Eine automatisierte Anlage entnimmt dem Wasser Unrat wie Lumpen, Wattestäbchen und Haare. Wurden auch schon aussergewöhnliche Gegenstände gefunden? «Und ob», sagt Viktor Klausberger, «einmal habe ich einen USB-Stick gefunden, auf dem der Name einer Firma in Heiden vermerkt war.» Auf dem Stick hätten sich wichtige Daten befunden, die dem Unternehmen abhanden gekommen seien. Ein anderes Mal erhielt der Klärmeister einen Anruf von einer aufgeregten Mutter. Ihr Kind habe den ganzen Monatslohn des Mannes die Toilette heruntergespült. «Obwohl das Wasser dem Geld nicht viel anhaben kann ist es schwierig, die Scheine in dieser Brühe wieder zu finden», sagt Viktor Klausberger. So auch in diesem Fall – sehr zum Leidwesen der Eltern.
Wo sich Wasser staut, muss der Klärmeister die Gegenstände von Hand herausfischen. Immer wieder schüttelt er dabei den Kopf: «Die Leute schmeissen einfach alles den Abfluss hinunter.» Hier haben sich Kartoffelschalen verfangen, dort hängt eine Socke. Das Material wird ausgesondert, ausgepresst und der Kehrichtverbrennungsanlage zugeführt.
Das Wasser fliesst weiter in ein Becken.
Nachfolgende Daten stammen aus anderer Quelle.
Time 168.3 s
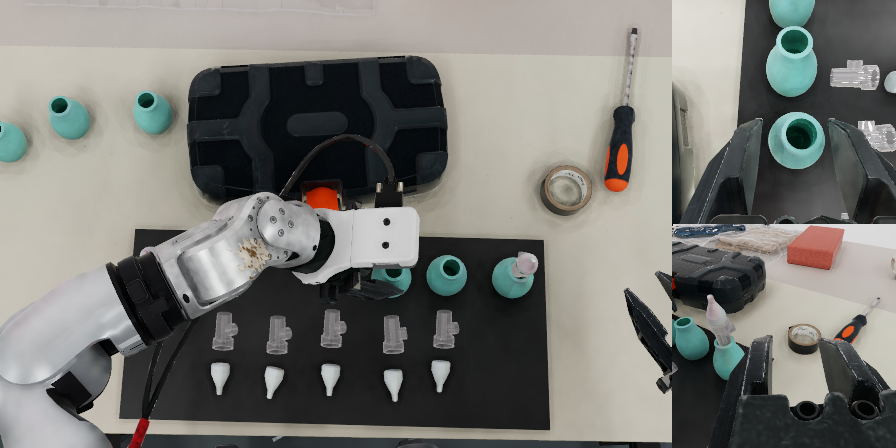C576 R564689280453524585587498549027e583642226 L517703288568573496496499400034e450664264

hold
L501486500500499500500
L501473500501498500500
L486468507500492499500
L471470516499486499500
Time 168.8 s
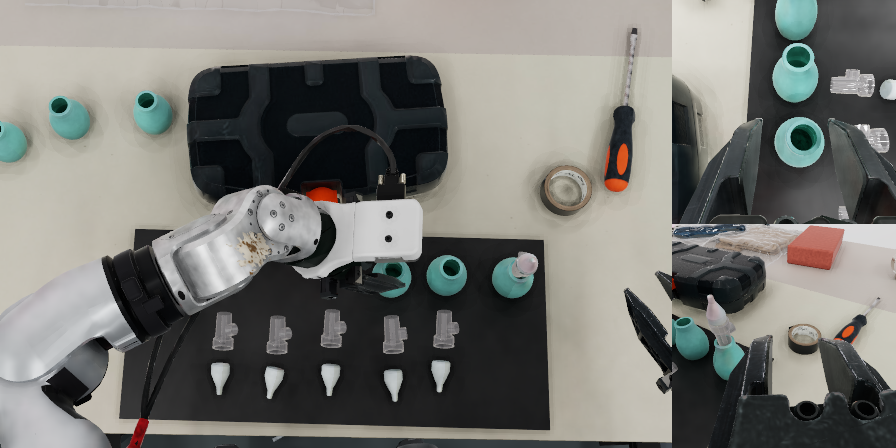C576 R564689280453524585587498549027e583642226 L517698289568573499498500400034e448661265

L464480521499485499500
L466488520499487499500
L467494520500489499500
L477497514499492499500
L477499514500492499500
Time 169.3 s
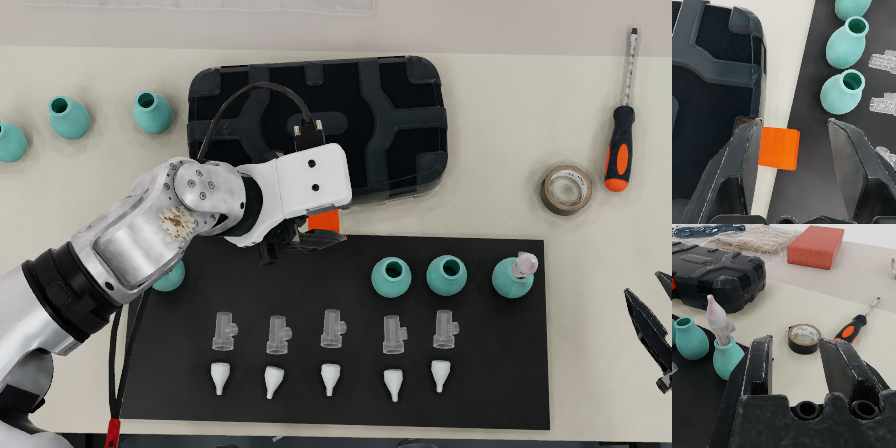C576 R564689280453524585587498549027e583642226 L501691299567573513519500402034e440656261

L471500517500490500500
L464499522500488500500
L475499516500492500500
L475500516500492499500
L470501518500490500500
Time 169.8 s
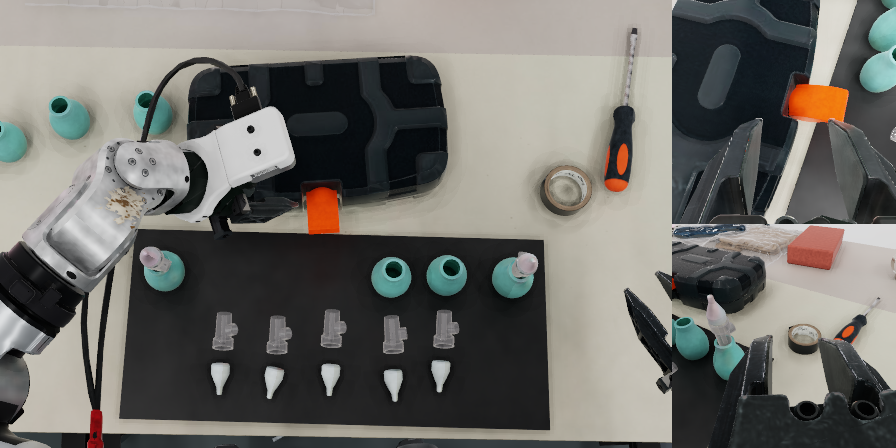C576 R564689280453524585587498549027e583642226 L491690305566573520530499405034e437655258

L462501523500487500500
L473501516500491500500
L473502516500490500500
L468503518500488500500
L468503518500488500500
Dort schiebt eine Maschine den Sand und Schlamm, der am Boden haften bleibt, von einem Ende zum anderen. Das Material fällt in einen Trichter und wird mit einer Pumpe in das Silo in der Nähe des Beckens befördert. Zum Schluss fliesst das Abwasser in ein Becken, wo es biologisch gereinigt wird. Das Wasser enthält noch viele Stickstoffverbindungen, die Gewässer belasten. In der biologischen Reinigungsstufe können diese Stoffe grösstenteils beseitigt werden.
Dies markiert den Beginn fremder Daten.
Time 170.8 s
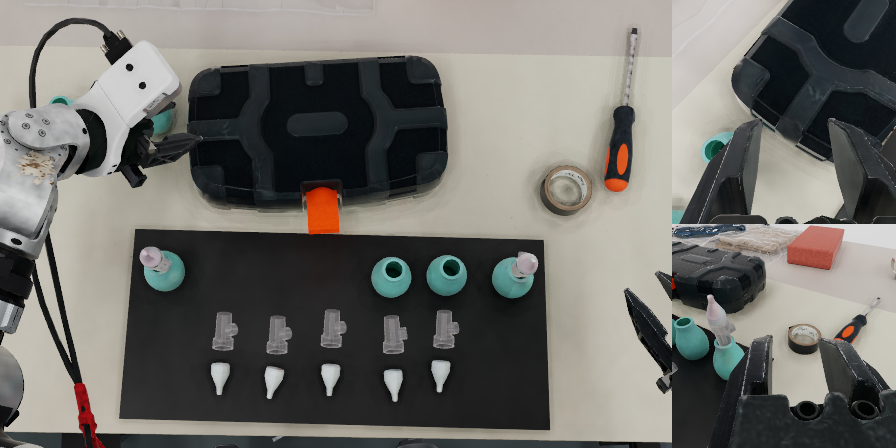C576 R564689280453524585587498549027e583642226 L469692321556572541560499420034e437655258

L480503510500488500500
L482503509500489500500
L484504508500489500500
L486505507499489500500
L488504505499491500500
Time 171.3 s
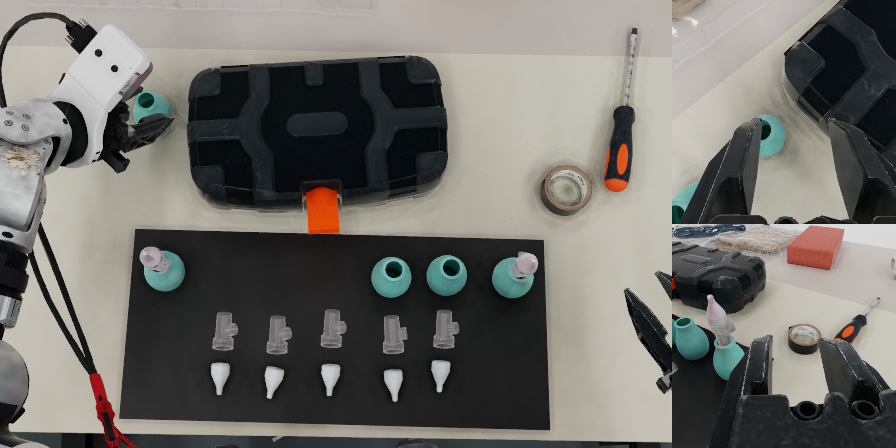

Sauber, aber kein Trinkwasser
«Das ist aber auch nach der biologischen Reinigung noch kein Trinkwasser», sagt Viktor Klausberger. Trotzdem: Wenn die Abwasserreinigungsanlage nicht wäre, könnte die Trinkwasserversorgung aus dem See laut dem Klärmeister nur mit grossem Aufwand aufrechterhalten werden. Fische und andere Tiere im See würden mehrheitlich sterben.
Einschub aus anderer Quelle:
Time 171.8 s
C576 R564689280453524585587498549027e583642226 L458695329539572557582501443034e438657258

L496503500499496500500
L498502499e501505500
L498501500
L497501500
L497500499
Das Amt für Umweltschutz besucht die Anlage regelmässig und kontrolliert die Wasserwerte. Auch Viktor Klausberger nimmt an verschiedenen Stationen Wasserproben, um diese im firmeneigenen Labor zu untersuchen. Was passiert, wenn die Werte einmal unter dem Durchschnitt liegen? «In einem solchen Fall kann man nichts mehr machen, das Wasser befindet sich dann bereits im Alten Rhein, unterwegs zum See», sagt der Klärmeister. «Wir müssen der Ursache aber auf den Grund gehen und die Werte das nächste Mal einhalten.»
Am See aufgewachsen
Zu den Aufgaben des Klärmeister gehört aber nicht nur der tägliche Rundgang durch die Abwasserreinigungsanlage. Viktor Klausberger repariert Maschinen und überwacht die Kläranlage. Der gebürtige Rorschacher ist am Bodensee in der Nähe der Badhütte aufgewachsen. Er kann sich ein Leben ohne den See gar nicht vorstellen: «Umso schöner finde ich es, meine Arbeit mit dem Wasser verbinden zu können.»